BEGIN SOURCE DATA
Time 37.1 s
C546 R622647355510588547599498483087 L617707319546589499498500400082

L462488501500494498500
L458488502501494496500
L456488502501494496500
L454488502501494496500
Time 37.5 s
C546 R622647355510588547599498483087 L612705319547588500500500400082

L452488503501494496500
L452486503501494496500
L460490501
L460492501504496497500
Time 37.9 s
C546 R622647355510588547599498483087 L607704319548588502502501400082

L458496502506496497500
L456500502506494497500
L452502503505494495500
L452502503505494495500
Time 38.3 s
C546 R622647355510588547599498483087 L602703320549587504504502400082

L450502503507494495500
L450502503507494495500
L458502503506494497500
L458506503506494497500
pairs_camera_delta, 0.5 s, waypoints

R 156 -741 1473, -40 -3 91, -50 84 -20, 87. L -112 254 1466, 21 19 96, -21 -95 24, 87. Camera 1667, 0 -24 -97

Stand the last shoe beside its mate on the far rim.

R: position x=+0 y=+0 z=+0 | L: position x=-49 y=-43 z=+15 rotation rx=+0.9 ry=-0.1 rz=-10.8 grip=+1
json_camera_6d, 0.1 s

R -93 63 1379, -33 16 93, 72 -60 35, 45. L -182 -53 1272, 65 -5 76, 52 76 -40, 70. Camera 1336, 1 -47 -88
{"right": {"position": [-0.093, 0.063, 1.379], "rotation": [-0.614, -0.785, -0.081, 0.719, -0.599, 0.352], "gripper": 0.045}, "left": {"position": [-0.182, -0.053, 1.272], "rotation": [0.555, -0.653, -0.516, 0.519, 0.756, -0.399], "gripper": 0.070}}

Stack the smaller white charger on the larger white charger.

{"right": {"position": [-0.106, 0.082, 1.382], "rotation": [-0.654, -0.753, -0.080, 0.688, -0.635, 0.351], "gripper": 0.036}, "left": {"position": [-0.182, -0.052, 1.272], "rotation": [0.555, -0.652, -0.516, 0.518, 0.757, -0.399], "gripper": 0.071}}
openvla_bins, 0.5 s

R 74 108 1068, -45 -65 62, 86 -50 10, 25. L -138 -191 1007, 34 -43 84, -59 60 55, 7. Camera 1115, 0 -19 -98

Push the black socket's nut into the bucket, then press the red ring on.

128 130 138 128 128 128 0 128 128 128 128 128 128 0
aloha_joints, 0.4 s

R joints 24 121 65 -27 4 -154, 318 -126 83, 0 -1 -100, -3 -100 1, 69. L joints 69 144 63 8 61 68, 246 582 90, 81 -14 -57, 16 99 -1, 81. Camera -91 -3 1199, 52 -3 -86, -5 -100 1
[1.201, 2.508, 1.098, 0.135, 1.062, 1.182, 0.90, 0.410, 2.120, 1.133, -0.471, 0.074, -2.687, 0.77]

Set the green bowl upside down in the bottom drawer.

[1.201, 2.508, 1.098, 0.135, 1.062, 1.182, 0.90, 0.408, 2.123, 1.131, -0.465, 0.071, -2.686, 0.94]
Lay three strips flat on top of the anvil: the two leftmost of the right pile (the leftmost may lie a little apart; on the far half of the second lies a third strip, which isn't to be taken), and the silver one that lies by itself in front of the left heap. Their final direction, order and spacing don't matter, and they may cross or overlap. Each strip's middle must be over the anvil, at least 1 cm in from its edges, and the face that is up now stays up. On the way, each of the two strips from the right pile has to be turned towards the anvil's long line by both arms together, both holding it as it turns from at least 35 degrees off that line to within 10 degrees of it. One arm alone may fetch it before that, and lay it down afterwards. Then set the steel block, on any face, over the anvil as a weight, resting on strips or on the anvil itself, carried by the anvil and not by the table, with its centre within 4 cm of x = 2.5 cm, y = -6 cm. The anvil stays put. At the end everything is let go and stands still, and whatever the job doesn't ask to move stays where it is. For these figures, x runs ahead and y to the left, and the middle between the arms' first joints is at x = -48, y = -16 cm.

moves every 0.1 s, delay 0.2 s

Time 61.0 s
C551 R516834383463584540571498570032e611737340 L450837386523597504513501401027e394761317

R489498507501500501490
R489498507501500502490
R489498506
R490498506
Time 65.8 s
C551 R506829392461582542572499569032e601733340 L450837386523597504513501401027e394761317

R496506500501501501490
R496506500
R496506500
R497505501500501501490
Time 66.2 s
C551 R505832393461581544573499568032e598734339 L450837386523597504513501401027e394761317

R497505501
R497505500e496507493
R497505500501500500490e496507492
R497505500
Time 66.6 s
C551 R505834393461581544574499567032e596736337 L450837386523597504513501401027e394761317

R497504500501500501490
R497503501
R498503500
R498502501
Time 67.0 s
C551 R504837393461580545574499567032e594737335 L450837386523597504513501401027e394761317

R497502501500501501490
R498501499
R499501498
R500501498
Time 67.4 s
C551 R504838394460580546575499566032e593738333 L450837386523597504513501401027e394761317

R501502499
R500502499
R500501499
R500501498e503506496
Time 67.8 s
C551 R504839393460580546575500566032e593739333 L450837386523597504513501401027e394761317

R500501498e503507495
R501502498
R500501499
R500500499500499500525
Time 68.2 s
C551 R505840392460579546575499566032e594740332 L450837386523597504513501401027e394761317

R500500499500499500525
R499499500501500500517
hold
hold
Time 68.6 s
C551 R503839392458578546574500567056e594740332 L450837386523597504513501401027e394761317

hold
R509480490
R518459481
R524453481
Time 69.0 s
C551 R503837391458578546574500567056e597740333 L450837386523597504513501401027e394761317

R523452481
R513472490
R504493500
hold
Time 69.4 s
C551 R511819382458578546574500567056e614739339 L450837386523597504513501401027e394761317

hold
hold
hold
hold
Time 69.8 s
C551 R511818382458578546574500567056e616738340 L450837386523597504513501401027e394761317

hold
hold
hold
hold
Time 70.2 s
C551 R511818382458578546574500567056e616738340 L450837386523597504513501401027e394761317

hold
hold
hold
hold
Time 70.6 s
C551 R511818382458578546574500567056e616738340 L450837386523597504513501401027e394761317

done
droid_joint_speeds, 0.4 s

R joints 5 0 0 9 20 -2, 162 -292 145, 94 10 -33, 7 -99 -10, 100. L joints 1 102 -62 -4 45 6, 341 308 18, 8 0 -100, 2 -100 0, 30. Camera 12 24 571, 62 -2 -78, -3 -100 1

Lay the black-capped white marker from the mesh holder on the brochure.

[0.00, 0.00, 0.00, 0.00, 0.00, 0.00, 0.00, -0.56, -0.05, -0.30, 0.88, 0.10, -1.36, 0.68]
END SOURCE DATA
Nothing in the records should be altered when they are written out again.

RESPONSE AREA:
Time 37.1 s
C546 R622647355510588547599498483087 L617707319546589499498500400082

L462488501500494498500
L458488502501494496500
L456488502501494496500
L454488502501494496500
Time 37.5 s
C546 R622647355510588547599498483087 L612705319547588500500500400082

L452488503501494496500
L452486503501494496500
L460490501
L460492501504496497500
Time 37.9 s
C546 R622647355510588547599498483087 L607704319548588502502501400082

L458496502506496497500
L456500502506494497500
L452502503505494495500
L452502503505494495500
Time 38.3 s
C546 R622647355510588547599498483087 L602703320549587504504502400082

L450502503507494495500
L450502503507494495500
L458502503506494497500
L458506503506494497500
pairs_camera_delta, 0.5 s, waypoints

R 156 -741 1473, -40 -3 91, -50 84 -20, 87. L -112 254 1466, 21 19 96, -21 -95 24, 87. Camera 1667, 0 -24 -97

Stand the last shoe beside its mate on the far rim.

R: position x=+0 y=+0 z=+0 | L: position x=-49 y=-43 z=+15 rotation rx=+0.9 ry=-0.1 rz=-10.8 grip=+1
json_camera_6d, 0.1 s

R -93 63 1379, -33 16 93, 72 -60 35, 45. L -182 -53 1272, 65 -5 76, 52 76 -40, 70. Camera 1336, 1 -47 -88
{"right": {"position": [-0.093, 0.063, 1.379], "rotation": [-0.614, -0.785, -0.081, 0.719, -0.599, 0.352], "gripper": 0.045}, "left": {"position": [-0.182, -0.053, 1.272], "rotation": [0.555, -0.653, -0.516, 0.519, 0.756, -0.399], "gripper": 0.070}}

Stack the smaller white charger on the larger white charger.

{"right": {"position": [-0.106, 0.082, 1.382], "rotation": [-0.654, -0.753, -0.080, 0.688, -0.635, 0.351], "gripper": 0.036}, "left": {"position": [-0.182, -0.052, 1.272], "rotation": [0.555, -0.652, -0.516, 0.518, 0.757, -0.399], "gripper": 0.071}}
openvla_bins, 0.5 s

R 74 108 1068, -45 -65 62, 86 -50 10, 25. L -138 -191 1007, 34 -43 84, -59 60 55, 7. Camera 1115, 0 -19 -98

Push the black socket's nut into the bucket, then press the red ring on.

128 130 138 128 128 128 0 128 128 128 128 128 128 0
aloha_joints, 0.4 s

R joints 24 121 65 -27 4 -154, 318 -126 83, 0 -1 -100, -3 -100 1, 69. L joints 69 144 63 8 61 68, 246 582 90, 81 -14 -57, 16 99 -1, 81. Camera -91 -3 1199, 52 -3 -86, -5 -100 1
[1.201, 2.508, 1.098, 0.135, 1.062, 1.182, 0.90, 0.410, 2.120, 1.133, -0.471, 0.074, -2.687, 0.77]

Set the green bowl upside down in the bottom drawer.

[1.201, 2.508, 1.098, 0.135, 1.062, 1.182, 0.90, 0.408, 2.123, 1.131, -0.465, 0.071, -2.686, 0.94]
Lay three strips flat on top of the anvil: the two leftmost of the right pile (the leftmost may lie a little apart; on the far half of the second lies a third strip, which isn't to be taken), and the silver one that lies by itself in front of the left heap. Their final direction, order and spacing don't matter, and they may cross or overlap. Each strip's middle must be over the anvil, at least 1 cm in from its edges, and the face that is up now stays up. On the way, each of the two strips from the right pile has to be turned towards the anvil's long line by both arms together, both holding it as it turns from at least 35 degrees off that line to within 10 degrees of it. One arm alone may fetch it before that, and lay it down afterwards. Then set the steel block, on any face, over the anvil as a weight, resting on strips or on the anvil itself, carried by the anvil and not by the table, with its centre within 4 cm of x = 2.5 cm, y = -6 cm. The anvil stays put. At the end everything is let go and stands still, and whatever the job doesn't ask to move stays where it is. For these figures, x runs ahead and y to the left, and the middle between the arms' first joints is at x = -48, y = -16 cm.

moves every 0.1 s, delay 0.2 s

Time 61.0 s
C551 R516834383463584540571498570032e611737340 L450837386523597504513501401027e394761317

R489498507501500501490
R489498507501500502490
R489498506
R490498506
Time 65.8 s
C551 R506829392461582542572499569032e601733340 L450837386523597504513501401027e394761317

R496506500501501501490
R496506500
R496506500
R497505501500501501490
Time 66.2 s
C551 R505832393461581544573499568032e598734339 L450837386523597504513501401027e394761317

R497505501
R497505500e496507493
R497505500501500500490e496507492
R497505500
Time 66.6 s
C551 R505834393461581544574499567032e596736337 L450837386523597504513501401027e394761317

R497504500501500501490
R497503501
R498503500
R498502501
Time 67.0 s
C551 R504837393461580545574499567032e594737335 L450837386523597504513501401027e394761317

R497502501500501501490
R498501499
R499501498
R500501498
Time 67.4 s
C551 R504838394460580546575499566032e593738333 L450837386523597504513501401027e394761317

R501502499
R500502499
R500501499
R500501498e503506496
Time 67.8 s
C551 R504839393460580546575500566032e593739333 L450837386523597504513501401027e394761317

R500501498e503507495
R501502498
R500501499
R500500499500499500525
Time 68.2 s
C551 R505840392460579546575499566032e594740332 L450837386523597504513501401027e394761317

R500500499500499500525
R499499500501500500517
hold
hold
Time 68.6 s
C551 R503839392458578546574500567056e594740332 L450837386523597504513501401027e394761317

hold
R509480490
R518459481
R524453481
Time 69.0 s
C551 R503837391458578546574500567056e597740333 L450837386523597504513501401027e394761317

R523452481
R513472490
R504493500
hold
Time 69.4 s
C551 R511819382458578546574500567056e614739339 L450837386523597504513501401027e394761317

hold
hold
hold
hold
Time 69.8 s
C551 R511818382458578546574500567056e616738340 L450837386523597504513501401027e394761317

hold
hold
hold
hold
Time 70.2 s
C551 R511818382458578546574500567056e616738340 L450837386523597504513501401027e394761317

hold
hold
hold
hold
Time 70.6 s
C551 R511818382458578546574500567056e616738340 L450837386523597504513501401027e394761317

done
droid_joint_speeds, 0.4 s

R joints 5 0 0 9 20 -2, 162 -292 145, 94 10 -33, 7 -99 -10, 100. L joints 1 102 -62 -4 45 6, 341 308 18, 8 0 -100, 2 -100 0, 30. Camera 12 24 571, 62 -2 -78, -3 -100 1

Lay the black-capped white marker from the mesh holder on the brochure.

[0.00, 0.00, 0.00, 0.00, 0.00, 0.00, 0.00, -0.56, -0.05, -0.30, 0.88, 0.10, -1.36, 0.68]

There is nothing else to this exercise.